Kangaroos and wallabies are among Australia’s iconic animals. But the southern continent shares these unique creatures with its neighbour New Guinea.

Today, New Guinea hosts marsupials like the tree kangaroo, pademelon and possum. It even has an endemic species of echidna.

These links to Australia are a vestige of an ancient connection between the 2 landmasses.

New Guinea and Australia today are separated by the Torres Strait – just 160km apart at their closest point. During ice ages, huge amounts of water were locked up in Earth’s poles leading to sea levels more than 100m lower than today. In these periods, mainland Australia, New Guinea and Tasmania were all part of one landmass called Sahul.

The three sites the extinct species have been identified in Australia. Credit: Isaac Kerr (Flinders University).

Another type of animal shared by Australia and New Guinea is the wallaby.

A group of forest wallabies, called Dorcopsini, is today the only group of wallaby or kangaroo which is totally restricted to New Guinea. There are 6 living species of dorcopsin.

Patchy fossil evidence suggests that the ancient relatives of these “funny little wallabies” dispersed from Australia to New Guinea about 12 million years ago (mya) before vanishing from Australia about 5 mya for unknown reasons.

The Miocene epoch (23–5.3 mya) saw a global shift from a wetter, hotter climate to a dryer, cooler one. In Australia, this led to the thinning of forests and the emergence of the continent’s large swathes of desert.

Forest wallabies in New Guinea were spared this drying, clinging to the tropical forests which still persist on the island today.

“When the Torres Strait flooded again, however, these populations of animals became disconnected from their Australian relatives and so didn’t experience the dramatic drying-out that still defines much of Australia,” says Isaac Kerr, a palaeontologist from Flinders University in South Australia.

Kerr is lead investigator of a study published in the journal Alcheringa: An Australasian Journal of Palaeontology which describes a new species of extinct dorcopsin kangaroo which lived in the late Miocene.

Dorcopsoides cowpatensis was found at Cowpat Hill on Alcoota Station in the Northern Territory in central Australia, on the traditional lands of the Alywarre and Anmatjere Peoples.

Dorcopsoides cowpatensis shares many similarities with living forest wallabies but lived in a very different environment – dry, scrubby bush with widespread mallee and some dense woodland interspersed with seasonal creeks and lakes.

“This species is thought to have hopped swiftly, but only for short periods, moving from safer dense vegetation into more open areas to feed on leaves, fruits and fungi,” Kerr says.

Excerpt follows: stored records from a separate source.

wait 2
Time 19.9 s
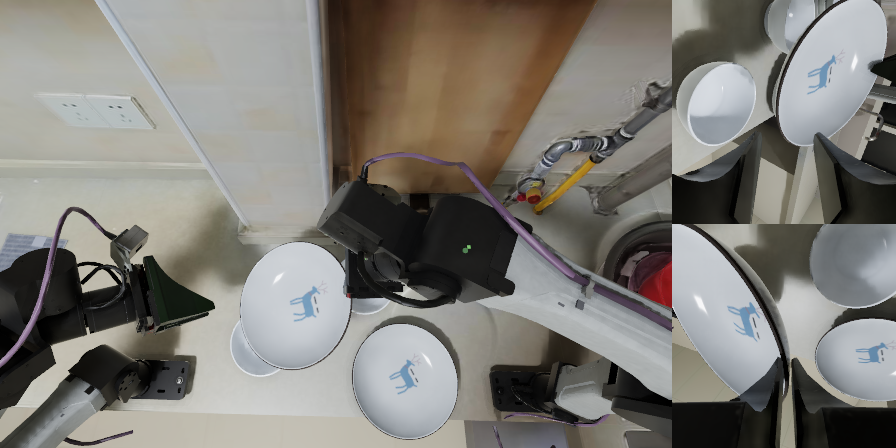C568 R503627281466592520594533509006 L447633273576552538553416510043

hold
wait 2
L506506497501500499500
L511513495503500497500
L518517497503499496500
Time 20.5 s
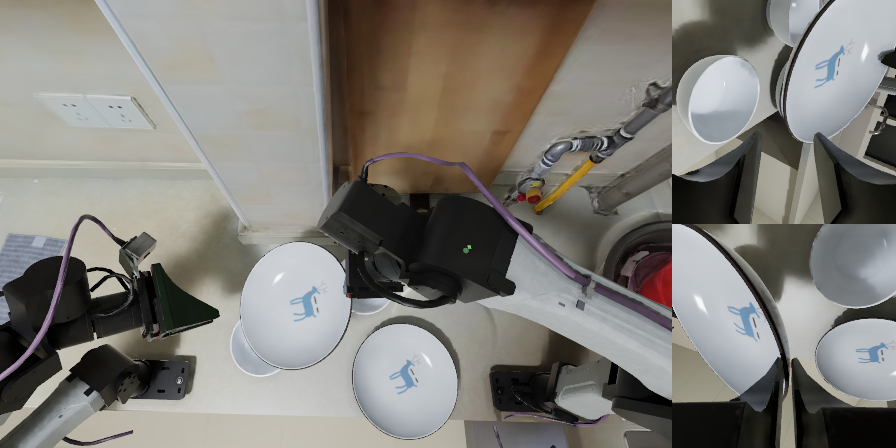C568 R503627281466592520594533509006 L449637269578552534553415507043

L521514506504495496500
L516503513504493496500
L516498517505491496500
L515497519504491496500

Dorcopsoides cowpatensis is the third ancient member of the dorcopsin group found in Australia dating to the late Miocene and early Pleistocene (5.3 million to 11,700 years ago).

A modern white-striped dorcopsis in a zoo in Belgium. Credit: Melvin TOULLEC via Wikimedia Commons (CC BY-SA 4.0).

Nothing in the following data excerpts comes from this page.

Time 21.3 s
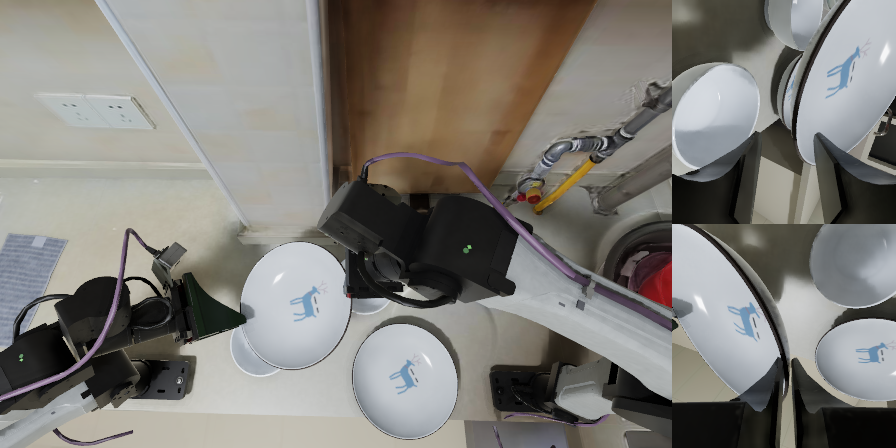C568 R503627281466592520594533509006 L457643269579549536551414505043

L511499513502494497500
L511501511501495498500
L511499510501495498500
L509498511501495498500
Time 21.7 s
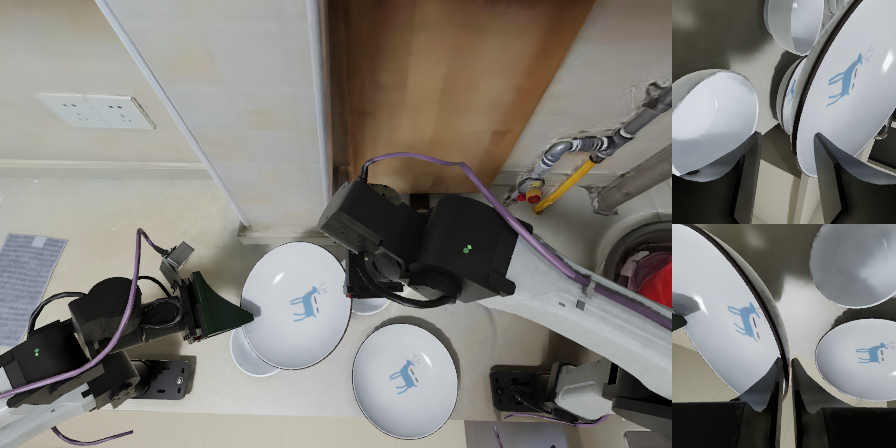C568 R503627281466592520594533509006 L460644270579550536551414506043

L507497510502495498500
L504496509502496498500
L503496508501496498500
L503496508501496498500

Modern forest wallabies are mysterious animals. Their diet and habitat remain uncertain.

“Living forest wallabies are cute and peculiar, with slightly sad, whippet-like faces,” says co-author Gavin Prideaux, also from Flinders. “Their strong, curved tails are used like a fifth limb during slow movement, much like in grey kangaroos, except that the tail arches so only the very tip touches the ground.”

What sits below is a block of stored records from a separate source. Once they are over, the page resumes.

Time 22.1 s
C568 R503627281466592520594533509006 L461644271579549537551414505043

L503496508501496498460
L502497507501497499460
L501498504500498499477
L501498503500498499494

The team is hopeful that further research of ancient and living wallabies will shed more light on the connections between New Guinea and Australia and also help science understand modern forest wallabies.

 “Our research has taken us to Papua New Guinea (PNG) twice now and mid-last year we spent weeks digging out marsupial fossils along cliffs over the Watut River in eastern PNG,” says Kerr. “The university staff and local miners and villagers were immensely warm and friendly and helpful to us.

Flinders University palaeontologists, including Dr Isaac Kerr, front, are researching kangaroo fossils in Papua New Guinea. Credit: Flinders University.

“The experience demonstrated to me just how much our 2 nations have in common in the present day as much as in the prehistoric past.”